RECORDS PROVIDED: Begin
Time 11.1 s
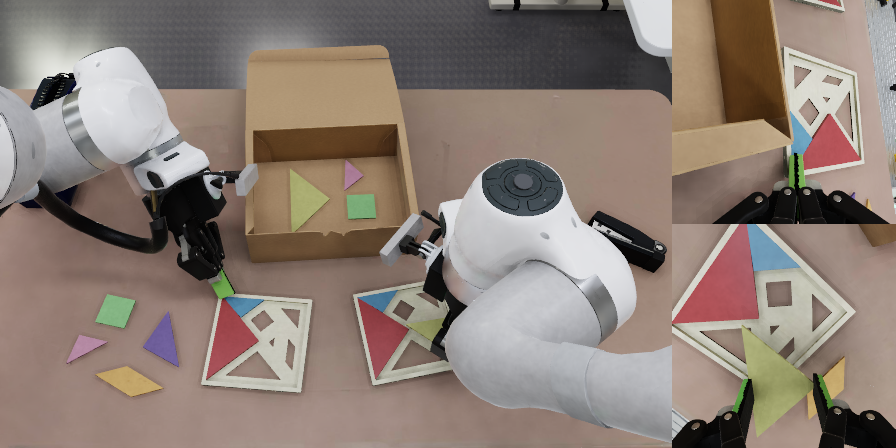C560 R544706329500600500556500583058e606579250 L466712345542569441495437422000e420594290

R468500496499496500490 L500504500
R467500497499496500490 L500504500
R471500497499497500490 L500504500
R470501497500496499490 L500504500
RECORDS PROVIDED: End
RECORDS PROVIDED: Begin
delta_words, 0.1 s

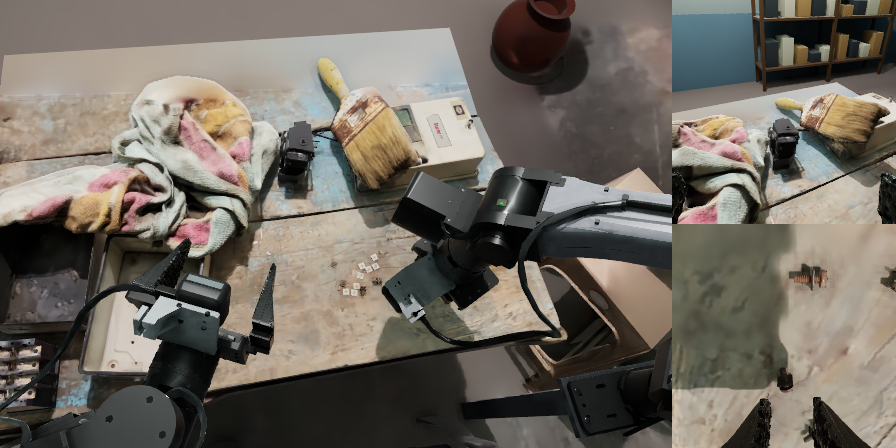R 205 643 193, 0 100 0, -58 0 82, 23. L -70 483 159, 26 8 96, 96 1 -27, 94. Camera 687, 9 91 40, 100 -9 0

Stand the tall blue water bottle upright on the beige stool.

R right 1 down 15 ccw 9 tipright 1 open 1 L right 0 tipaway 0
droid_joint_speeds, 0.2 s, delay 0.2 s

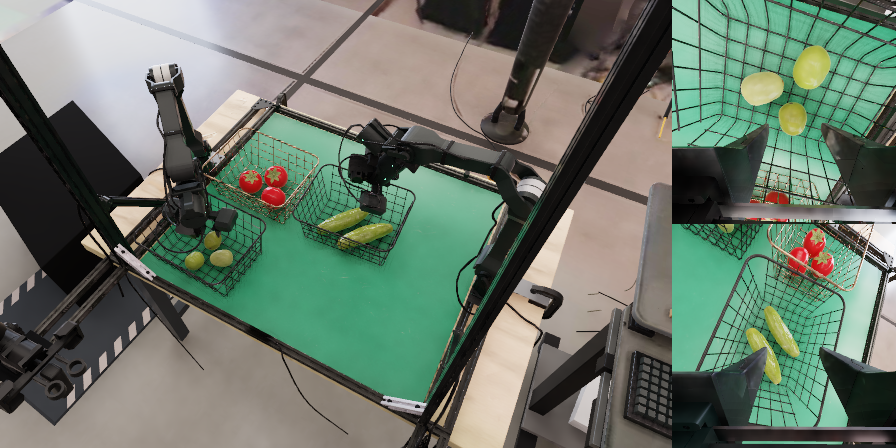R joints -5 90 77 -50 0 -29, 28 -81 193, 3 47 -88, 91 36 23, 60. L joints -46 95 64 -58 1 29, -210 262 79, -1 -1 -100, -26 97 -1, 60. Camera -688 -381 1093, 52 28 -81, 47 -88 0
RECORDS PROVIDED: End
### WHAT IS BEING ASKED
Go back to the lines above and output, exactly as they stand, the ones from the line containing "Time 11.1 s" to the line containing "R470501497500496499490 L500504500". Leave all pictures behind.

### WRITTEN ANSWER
Time 11.1 s
C560 R544706329500600500556500583058e606579250 L466712345542569441495437422000e420594290

R468500496499496500490 L500504500
R467500497499496500490 L500504500
R471500497499497500490 L500504500
R470501497500496499490 L500504500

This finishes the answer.